Pria dan Wanita Tidak Dipisah, Santri di Aceh Timur Sisir Pengunjung Pantai

Usir-Pengunjung-Pantai-2
Santri menyidak lokasi objek wisata pantai di Aceh Timur. Foto: Antara

Oleh: Eko Densa

Indonesiainside.id, Aceh – Wisata pantai diduga sebagai salah satu pemicu terjadinya pelanggaran syariat Islam karena tidak ada pemisah antara pria dan wanita di lokasi pemandian. Karenanya, para pengunjung pantai diminta tidak bercampur antata wanita dan laki-laki saat mandi atau berenang.

Para santri yang berasal dari beberapa pondok pesantren (ponpes) di Aceh Timur menyisir bibir pantai sambil membaca ayat suci Alquran dan juga mengumandangkan azan.

“Wahai umat islam yang sedang berwisata di pantai, mari kita jauhkan maksiat dan mari kita mendekatkan diri kepada Allah dengan mengingat-Nya,” imbau salah seorang santri, Ishak di Pantai Kuala Leuge, Kecamatan Peureulak, Kabupaten Aceh Timur.

Sejumlah santri melakukan aksi sidak di sejumlah objek wisata pantai di Kabupaten Aceh Timur, Ahad (28/7). Dalam aksi tersebut, mereka meminta para wisatawan untuk menyudahi segala aktivitasnnya dikarenakan dapat mengundang pelanggaran syariat Islam.

Alhasil, satu per satu wisatawan yang sebelumnya sedang mandi di laut bergerak ke darat guna menyudahi aktivitas mereka.

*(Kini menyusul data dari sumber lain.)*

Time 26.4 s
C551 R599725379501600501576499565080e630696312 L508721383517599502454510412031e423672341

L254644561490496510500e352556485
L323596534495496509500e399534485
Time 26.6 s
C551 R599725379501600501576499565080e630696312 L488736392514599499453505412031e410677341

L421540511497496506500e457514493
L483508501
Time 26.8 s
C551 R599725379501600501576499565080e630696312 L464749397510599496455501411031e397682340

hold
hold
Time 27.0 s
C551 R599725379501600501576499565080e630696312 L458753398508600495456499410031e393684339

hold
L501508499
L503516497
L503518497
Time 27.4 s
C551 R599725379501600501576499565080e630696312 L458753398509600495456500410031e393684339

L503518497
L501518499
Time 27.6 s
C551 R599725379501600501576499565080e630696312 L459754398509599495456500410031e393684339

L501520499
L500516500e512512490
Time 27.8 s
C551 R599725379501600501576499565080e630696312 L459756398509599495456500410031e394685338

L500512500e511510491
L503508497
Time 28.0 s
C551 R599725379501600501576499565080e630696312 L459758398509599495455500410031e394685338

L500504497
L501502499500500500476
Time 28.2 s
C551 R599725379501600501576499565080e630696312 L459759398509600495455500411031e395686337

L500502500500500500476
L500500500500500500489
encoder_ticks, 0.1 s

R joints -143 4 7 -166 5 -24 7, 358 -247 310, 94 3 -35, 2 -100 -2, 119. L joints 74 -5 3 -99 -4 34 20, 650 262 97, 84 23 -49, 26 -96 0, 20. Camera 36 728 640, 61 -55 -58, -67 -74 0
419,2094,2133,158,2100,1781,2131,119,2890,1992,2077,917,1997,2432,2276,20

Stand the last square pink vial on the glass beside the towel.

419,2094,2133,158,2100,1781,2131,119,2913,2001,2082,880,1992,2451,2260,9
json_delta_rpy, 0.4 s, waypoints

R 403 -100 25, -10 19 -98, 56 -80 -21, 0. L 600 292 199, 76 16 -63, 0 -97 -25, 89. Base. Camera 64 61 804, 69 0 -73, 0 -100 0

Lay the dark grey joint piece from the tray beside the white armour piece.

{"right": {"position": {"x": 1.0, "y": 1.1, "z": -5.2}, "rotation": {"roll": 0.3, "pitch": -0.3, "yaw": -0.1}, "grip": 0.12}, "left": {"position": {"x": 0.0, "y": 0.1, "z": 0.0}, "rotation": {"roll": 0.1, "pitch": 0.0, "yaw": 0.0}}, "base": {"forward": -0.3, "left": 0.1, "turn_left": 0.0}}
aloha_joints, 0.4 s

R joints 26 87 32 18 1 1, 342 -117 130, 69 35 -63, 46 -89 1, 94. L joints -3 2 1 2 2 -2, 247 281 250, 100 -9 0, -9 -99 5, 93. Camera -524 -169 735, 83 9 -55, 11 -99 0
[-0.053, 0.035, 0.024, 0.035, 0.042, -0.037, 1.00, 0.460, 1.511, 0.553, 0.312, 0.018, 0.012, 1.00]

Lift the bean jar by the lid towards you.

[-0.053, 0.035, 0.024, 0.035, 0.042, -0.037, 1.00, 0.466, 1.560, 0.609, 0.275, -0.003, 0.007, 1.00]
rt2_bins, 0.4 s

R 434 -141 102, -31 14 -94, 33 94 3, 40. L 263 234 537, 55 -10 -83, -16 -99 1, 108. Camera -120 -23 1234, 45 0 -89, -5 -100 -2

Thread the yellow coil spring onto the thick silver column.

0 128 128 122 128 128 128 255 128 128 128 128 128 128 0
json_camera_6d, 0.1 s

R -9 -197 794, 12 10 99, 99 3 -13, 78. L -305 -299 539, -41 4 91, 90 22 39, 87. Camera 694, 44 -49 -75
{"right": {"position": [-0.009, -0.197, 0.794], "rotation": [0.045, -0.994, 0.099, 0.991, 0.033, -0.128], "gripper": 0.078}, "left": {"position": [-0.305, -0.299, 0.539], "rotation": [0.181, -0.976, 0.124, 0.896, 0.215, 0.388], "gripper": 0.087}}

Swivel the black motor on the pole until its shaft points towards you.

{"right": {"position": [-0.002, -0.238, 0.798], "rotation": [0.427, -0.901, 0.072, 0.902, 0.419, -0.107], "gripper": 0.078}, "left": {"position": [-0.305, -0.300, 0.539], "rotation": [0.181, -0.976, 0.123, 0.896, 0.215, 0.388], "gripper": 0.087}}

Selain menyisir, para santri juga berkumpul membacakan do’a di pinggir pantai dengan harapan dijauhkan malapetaka dari bumi Aceh.

“Mari kita jauhkan perbuatan yang dilarang Allah dan Rasulullah SAW,” tandas Tgk Ishak dengan lantang.

Hal senada juga dikatakan Tgk M Ikbal. Dia justru menilai berwisata di pantai justru mengundang musibah, karena ketiadaan batasan antara laki-laki dan perempuan sama halnya menciptakan maksiat.

“Oleh karenanya, kami berharap umat Islam di seluruh Aceh untuk sama-sama menjaga bumi yang bersyariat Islam ini,” ujar Tgk M Ikbal.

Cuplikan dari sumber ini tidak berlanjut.